The essential reason for the failure of their various initiatives is that no such break has occurred. Labour’s evolution was not the product of a few bad leaders, but the impossibility of any longer combining an advocacy of social reform with the entire bureaucracy’s essential function as defenders of the profit system. With the bourgeoisie everywhere seeking to claw back previous social concessions and compromises in order to compete for global investment and markets, the highly privileged strata represented by the bureaucracy translated this into a series of policies and political imperatives based on the insistence that socialism had failed and that the market could not be challenged. With a few complaints, the entire bureaucracy moved ever more firmly into alliance with big business—with the so-called lefts managing to reconcile themselves to a government just as far to the right as the Conservatives economically. Even the Iraq war and the mass opposition to it led to only one (enforced) defection from Labour’s ranks by a national figure—Galloway. And despite the occasional threats to redistribute the political levy, the trade unions continue to overwhelmingly fund Labour.
Nor has the threatened electoral collapse of Labour and the ever worsening crisis of the profit system produced a shift to the left within the bureaucracy. Rather, even as the CoL was taking place, the Labour conference meeting in Manchester saw the trade unions pledging their continued loyalty to Brown and claiming that his every utterance spoke of a man who had rediscovered his “Old Labour” roots.
Another feature of the CoL was the repeated warnings that it was the Tories and even far right that is in fact benefiting from popular disillusionment with Labour. If Labour fell from office, then the Tories would be back in power. And it would be the fascist British National Party and its equivalents internationally that would successfully exploit the social anger unleashed by the onset of a global recession. The message was that the only answer to this was to echo the response of the trade union bureaucrats and make “unity” your watchword.

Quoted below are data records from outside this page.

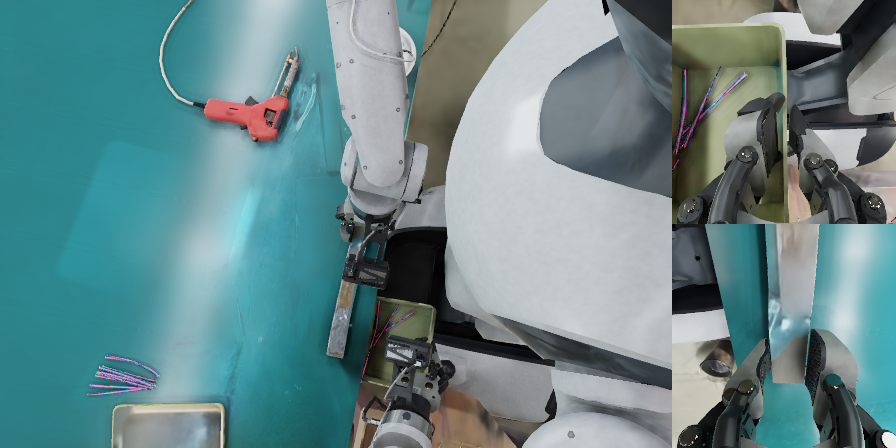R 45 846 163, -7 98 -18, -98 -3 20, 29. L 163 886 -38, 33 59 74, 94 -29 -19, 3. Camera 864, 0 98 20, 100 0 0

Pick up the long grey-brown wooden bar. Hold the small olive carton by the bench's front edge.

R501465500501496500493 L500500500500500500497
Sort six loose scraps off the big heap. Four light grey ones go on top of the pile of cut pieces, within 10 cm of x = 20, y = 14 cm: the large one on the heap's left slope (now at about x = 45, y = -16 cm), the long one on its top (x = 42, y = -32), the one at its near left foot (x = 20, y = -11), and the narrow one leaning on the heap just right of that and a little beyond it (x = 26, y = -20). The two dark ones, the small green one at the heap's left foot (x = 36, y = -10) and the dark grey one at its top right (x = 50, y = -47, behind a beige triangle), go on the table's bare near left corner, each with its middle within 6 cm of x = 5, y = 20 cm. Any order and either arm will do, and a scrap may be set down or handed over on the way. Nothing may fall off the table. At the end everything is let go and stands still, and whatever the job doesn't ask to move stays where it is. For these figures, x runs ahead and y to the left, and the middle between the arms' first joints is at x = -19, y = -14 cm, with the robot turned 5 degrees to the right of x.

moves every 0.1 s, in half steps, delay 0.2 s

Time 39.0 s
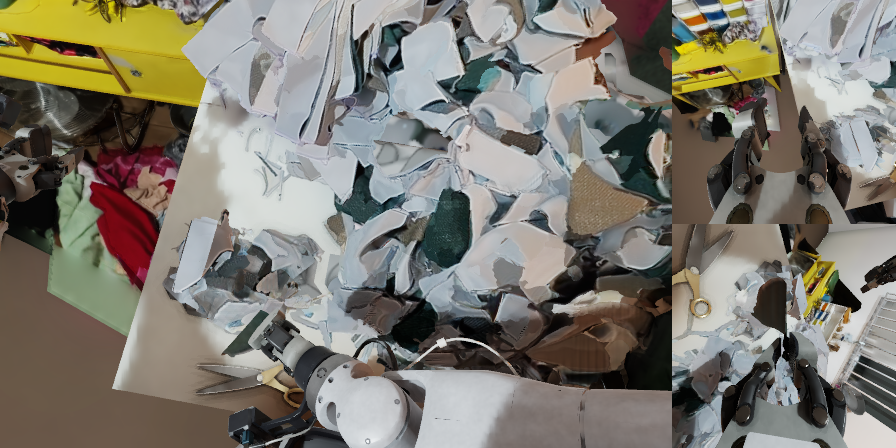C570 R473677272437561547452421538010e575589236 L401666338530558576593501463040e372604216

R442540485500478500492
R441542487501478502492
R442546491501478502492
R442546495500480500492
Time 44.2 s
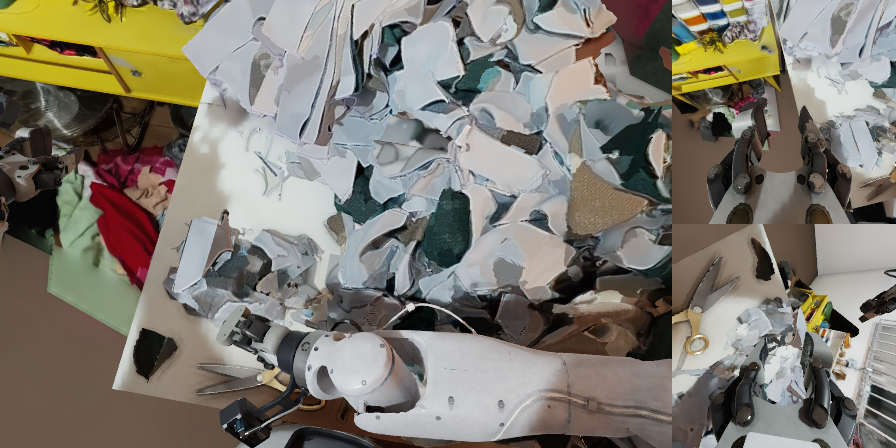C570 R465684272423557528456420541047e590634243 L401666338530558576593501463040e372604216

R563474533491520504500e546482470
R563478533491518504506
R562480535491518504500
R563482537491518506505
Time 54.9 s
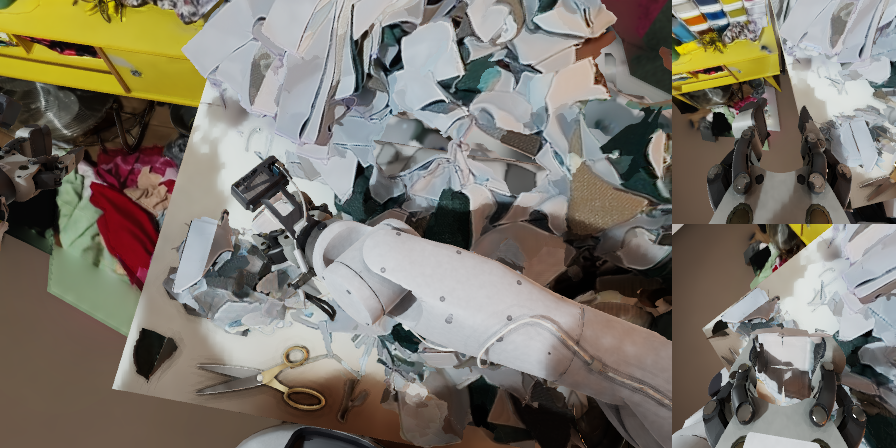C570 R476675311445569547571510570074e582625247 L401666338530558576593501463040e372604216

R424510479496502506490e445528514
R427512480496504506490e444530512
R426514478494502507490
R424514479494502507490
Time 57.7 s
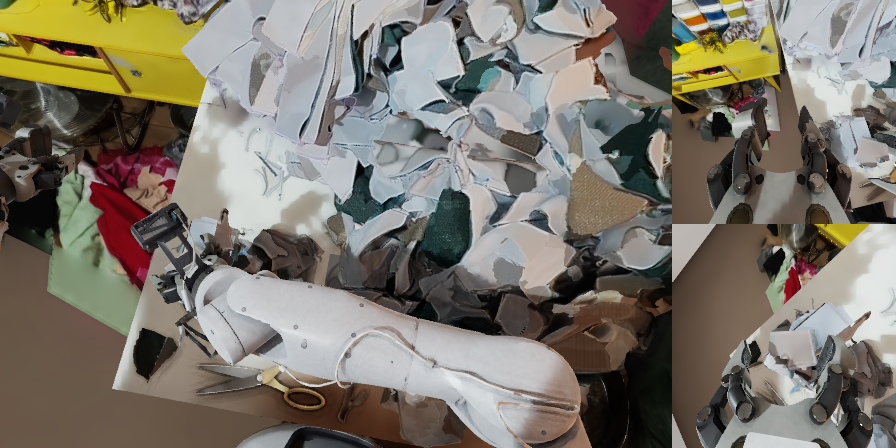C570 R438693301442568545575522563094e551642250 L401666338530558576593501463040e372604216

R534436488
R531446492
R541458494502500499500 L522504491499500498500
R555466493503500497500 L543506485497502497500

Thus the CoL’s proceedings went on, with endless discussions on how to fight for better transport, education, opposing immigration controls, fighting the “Database State”, for greater equality, opposing war, fighting fascism and combating climate change—everything on which the "left" can supposedly agree, even when it does not. And it ended with McDonnell stating that it should meet every year and that it should continue shadowing the Labour conference. This would be perfectly in line with role as an adjunct to the Labour and trade union bureaucracy.

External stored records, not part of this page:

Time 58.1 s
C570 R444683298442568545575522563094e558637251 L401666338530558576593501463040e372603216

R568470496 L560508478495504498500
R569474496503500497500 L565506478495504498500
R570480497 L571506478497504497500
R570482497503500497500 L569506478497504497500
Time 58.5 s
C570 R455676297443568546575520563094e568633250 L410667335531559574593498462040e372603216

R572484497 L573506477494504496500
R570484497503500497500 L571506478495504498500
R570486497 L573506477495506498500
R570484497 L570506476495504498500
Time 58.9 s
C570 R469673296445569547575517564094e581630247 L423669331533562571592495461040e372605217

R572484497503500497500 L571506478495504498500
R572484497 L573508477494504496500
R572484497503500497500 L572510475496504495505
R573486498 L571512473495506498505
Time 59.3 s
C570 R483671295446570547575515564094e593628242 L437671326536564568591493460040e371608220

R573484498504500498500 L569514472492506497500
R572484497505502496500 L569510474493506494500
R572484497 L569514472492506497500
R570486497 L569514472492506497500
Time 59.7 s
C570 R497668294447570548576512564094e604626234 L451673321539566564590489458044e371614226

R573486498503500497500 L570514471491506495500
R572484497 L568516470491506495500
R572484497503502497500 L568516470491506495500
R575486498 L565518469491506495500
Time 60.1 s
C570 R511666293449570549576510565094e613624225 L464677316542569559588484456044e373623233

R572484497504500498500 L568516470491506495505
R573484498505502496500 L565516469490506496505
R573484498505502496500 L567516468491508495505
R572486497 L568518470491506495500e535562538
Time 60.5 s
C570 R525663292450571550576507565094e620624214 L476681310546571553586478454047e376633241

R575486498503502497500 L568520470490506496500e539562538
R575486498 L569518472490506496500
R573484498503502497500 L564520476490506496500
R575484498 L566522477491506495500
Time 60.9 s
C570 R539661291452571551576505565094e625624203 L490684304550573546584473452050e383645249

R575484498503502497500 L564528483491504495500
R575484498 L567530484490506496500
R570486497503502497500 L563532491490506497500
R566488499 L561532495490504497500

Meanwhile the political landscape outside the rarefied environs of the Friends Meeting House is in the process of being changed forever.
What is clear is that the social movements and conflicts that will inevitably be unleashed by the sinking of capitalism into recession will find no progressive expression within these tendencies. Rather their various “unity” projects and new party initiatives will continue to provide nothing more than a last line of defence for a Labour and trade union bureaucracy that is viewed with increasing bitterness and revulsion by the vast majority of workers. Such sentiment finds no expression within the misnamed “left”, which is amongst the most politically conservative forces in Britain today.